Sucocitrico Cutrale
- Company type: Private
- Industry: Agriculture; Beverages;
- Founded: 1967
- Founder: José Cutrale Jr.
- Headquarters: Araraquara, São Paulo, Brazil
- Products: oranges, orange juice
- Website: www.cutrale.com.br

= Cutrale =

Brazilian company

Sucocitrico Cutrale is a Brazilian company that produces oranges, orange juice, and orange by-products. It is based in Araraquara, São Paulo. The company was founded in 1967 by José Cutrale Jr. and is controlled by the Cutrale family.

Cutrale is one of the world's largest exporters of orange juice. It is responsible for about one quarter of the world orange juice market and also operates in the cultivation and distribution of oranges and orange by-products.

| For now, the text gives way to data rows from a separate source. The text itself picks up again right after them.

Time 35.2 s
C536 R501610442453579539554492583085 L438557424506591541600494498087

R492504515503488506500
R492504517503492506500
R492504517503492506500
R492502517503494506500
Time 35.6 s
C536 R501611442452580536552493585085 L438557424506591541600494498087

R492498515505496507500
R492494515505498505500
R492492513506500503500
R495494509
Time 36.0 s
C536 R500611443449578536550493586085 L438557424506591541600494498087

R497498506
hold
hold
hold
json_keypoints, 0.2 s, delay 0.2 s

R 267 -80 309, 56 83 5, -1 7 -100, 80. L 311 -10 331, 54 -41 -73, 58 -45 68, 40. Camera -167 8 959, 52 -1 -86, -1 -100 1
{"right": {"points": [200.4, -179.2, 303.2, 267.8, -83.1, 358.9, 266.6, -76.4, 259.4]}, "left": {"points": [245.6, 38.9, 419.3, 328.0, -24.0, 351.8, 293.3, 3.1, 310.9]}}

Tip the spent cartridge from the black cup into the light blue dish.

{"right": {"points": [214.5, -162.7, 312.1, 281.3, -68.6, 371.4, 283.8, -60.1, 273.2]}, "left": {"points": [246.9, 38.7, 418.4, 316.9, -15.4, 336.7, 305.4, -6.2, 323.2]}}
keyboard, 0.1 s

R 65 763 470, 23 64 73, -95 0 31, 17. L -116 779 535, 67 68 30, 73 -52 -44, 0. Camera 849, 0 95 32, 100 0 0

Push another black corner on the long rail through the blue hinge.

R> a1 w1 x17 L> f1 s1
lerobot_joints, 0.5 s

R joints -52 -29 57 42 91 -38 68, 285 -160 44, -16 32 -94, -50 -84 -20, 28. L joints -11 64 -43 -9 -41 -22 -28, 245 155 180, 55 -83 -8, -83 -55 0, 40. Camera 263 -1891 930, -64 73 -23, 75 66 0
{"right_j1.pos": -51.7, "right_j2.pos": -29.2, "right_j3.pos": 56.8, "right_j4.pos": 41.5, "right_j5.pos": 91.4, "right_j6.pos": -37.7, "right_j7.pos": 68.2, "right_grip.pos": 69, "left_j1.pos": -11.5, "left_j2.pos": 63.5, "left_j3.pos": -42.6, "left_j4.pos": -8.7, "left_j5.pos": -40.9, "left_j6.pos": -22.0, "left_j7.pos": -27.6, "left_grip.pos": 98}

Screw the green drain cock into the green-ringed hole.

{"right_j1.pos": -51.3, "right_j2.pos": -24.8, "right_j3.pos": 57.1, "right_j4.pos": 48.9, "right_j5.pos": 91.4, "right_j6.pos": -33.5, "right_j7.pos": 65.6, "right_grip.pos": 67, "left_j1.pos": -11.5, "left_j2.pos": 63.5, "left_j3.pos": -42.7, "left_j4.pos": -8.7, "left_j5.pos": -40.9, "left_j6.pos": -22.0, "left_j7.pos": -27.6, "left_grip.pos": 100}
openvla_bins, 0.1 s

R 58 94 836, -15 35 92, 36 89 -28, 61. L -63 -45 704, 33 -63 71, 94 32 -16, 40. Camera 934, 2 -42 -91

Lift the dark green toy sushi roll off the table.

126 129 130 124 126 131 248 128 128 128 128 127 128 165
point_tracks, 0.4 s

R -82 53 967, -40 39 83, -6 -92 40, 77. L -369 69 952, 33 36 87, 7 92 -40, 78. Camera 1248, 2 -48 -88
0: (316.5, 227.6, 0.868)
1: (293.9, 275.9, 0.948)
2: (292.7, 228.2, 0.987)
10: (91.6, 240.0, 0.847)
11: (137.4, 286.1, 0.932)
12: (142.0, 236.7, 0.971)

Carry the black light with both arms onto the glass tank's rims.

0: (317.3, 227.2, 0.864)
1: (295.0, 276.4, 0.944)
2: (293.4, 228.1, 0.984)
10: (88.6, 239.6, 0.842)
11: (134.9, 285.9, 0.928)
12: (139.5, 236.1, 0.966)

In August 2014, together with Safra Group, it tried to acquire the American banana company Chiquita for US$611 million in cash. At the time Chiquita did not accept the Brazilian offer because it wanted to continue the merger process with Irish Fyffes. However, on October 24, 2014, Chiquita gave up the merger with Fyffes, and on October 27, Safra Group and Cutrale agreed to acquire Chiquita for US$682 million.

The company has orchards and factories in Brazil and the United States.